Waterford Office Bans Awkward Small Talk In Office Kitchen


IN AN EFFORT to boost employee morale by some 700%, one Waterford company has taken the unprecedented step of banning all excruciating attempts at making small talk while in the office kitchen, WWN can reveal.

An area responsible for a serious amount of foot traffic in the offices of Hanlahan Recruitment Solutions, the office kitchen has become the primary location for awkward and skin crawling small talk, something hated by almost 100% of office workers nationwide.

With staff returning from a bank holiday weekend, MD at Hanlahan Recruitment, Peter Hanlahan, took the courageous decision to ban all small talk in order to save staff from having to ask someone they don’t know, like or care for, all about their boring trip to the beach.

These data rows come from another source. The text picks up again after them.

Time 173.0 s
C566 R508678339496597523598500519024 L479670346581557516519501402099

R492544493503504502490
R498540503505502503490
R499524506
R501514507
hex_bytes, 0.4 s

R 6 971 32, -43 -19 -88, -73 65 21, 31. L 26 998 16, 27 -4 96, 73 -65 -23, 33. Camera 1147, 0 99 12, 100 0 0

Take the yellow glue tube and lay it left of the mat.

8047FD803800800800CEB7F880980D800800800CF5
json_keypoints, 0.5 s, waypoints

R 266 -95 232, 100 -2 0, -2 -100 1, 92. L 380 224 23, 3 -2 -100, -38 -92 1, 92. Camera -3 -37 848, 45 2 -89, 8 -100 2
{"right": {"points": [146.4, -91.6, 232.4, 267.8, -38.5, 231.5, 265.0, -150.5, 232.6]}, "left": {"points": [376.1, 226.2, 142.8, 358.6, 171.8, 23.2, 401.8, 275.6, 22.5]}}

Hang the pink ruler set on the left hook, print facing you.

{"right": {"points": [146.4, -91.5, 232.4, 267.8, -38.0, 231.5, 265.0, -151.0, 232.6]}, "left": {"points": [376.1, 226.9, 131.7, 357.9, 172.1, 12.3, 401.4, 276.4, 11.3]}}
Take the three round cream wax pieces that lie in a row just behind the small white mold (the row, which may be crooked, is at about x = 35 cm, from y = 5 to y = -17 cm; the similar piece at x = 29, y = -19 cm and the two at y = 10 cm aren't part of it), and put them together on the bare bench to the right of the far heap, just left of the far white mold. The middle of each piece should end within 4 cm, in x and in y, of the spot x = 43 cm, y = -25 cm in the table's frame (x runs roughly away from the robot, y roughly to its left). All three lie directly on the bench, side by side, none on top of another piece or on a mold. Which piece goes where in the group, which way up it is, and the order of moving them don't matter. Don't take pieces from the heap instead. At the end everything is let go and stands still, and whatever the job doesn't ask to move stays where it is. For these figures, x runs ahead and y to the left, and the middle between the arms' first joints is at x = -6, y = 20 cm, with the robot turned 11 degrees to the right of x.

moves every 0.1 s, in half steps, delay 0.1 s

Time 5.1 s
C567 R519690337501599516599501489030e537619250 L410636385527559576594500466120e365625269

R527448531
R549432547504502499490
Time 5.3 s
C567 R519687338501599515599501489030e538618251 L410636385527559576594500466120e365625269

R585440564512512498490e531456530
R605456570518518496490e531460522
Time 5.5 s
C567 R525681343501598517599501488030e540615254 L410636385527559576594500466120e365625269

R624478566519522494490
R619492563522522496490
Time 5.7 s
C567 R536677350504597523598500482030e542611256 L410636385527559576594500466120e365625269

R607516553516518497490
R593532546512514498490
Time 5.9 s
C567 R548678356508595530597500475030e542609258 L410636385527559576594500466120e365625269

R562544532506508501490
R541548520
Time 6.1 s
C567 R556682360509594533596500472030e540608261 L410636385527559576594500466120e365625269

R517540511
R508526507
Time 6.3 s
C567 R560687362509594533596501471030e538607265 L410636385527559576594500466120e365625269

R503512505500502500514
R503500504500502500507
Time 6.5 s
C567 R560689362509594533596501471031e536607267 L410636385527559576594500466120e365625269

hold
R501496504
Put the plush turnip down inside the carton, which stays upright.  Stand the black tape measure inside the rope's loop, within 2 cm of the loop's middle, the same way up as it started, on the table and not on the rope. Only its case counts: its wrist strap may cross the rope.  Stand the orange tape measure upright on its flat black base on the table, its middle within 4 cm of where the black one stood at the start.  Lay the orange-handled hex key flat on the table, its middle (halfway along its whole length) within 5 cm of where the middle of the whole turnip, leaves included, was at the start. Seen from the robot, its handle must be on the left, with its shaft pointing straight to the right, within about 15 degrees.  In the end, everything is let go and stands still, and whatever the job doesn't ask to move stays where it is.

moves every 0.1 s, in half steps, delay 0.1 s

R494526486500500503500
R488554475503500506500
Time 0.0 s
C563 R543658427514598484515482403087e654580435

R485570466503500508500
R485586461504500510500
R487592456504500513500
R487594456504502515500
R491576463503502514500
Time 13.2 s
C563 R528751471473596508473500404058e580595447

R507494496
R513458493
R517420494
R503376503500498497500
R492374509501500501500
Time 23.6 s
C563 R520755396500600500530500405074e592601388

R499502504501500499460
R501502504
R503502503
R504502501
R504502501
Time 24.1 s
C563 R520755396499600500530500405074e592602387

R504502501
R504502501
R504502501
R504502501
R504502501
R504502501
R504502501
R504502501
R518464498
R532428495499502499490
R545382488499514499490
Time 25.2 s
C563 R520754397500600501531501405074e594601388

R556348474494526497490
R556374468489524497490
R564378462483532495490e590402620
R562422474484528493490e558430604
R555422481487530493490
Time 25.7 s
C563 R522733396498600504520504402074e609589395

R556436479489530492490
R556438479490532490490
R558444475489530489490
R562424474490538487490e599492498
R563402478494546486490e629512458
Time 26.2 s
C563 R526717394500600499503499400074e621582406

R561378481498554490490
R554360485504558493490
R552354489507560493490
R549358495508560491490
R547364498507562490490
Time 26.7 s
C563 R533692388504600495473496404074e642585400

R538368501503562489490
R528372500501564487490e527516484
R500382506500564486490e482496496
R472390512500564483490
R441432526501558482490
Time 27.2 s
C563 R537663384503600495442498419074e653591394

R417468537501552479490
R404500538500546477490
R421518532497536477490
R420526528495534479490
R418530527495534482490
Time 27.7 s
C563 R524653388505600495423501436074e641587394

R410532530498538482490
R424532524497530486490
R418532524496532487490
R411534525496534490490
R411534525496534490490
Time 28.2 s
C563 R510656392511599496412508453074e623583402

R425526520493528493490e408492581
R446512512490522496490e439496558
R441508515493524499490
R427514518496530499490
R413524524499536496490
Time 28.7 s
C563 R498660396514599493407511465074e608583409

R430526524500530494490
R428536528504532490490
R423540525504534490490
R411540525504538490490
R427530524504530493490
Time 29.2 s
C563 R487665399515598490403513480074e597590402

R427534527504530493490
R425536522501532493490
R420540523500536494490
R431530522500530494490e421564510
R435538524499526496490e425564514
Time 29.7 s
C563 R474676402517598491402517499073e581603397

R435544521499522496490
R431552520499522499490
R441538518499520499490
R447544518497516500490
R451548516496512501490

“We knew we had to do something when Sinead from accounts was talking about the jumper she knitted for her cats. No individual should be subjected to that sort of stuff when they’ve just popped in to heat up some soup in the microwave,” explained MD at Hanlahan Recruitment Peter Hanlahan.

The Waterford firm, which employs 17, is not unlike other offices up and down the country which has seen some terrifying instances of small talk being eked out by employees who have had the misfortune of running into one another in the office kitchen or canteen.

“All the careful trip-to-the-kitchen planning in the world, and you can still bump into Tom from sales, and Christ can he shite on. I’m so thankful I can just keep the head down and not even bother with that half-hearted head nod routine, I sometimes do,” shared one employee, who has had his fill of stories of how one of his coworkers’ kids did something gas.

Hanlahan’s decision will spare his employees from an estimated 4800 hours worth of awkwardly staring at their feet while thinking of something, anything to say to their coworker who is horsing into a Yakult while sitting at the communal kitchen table.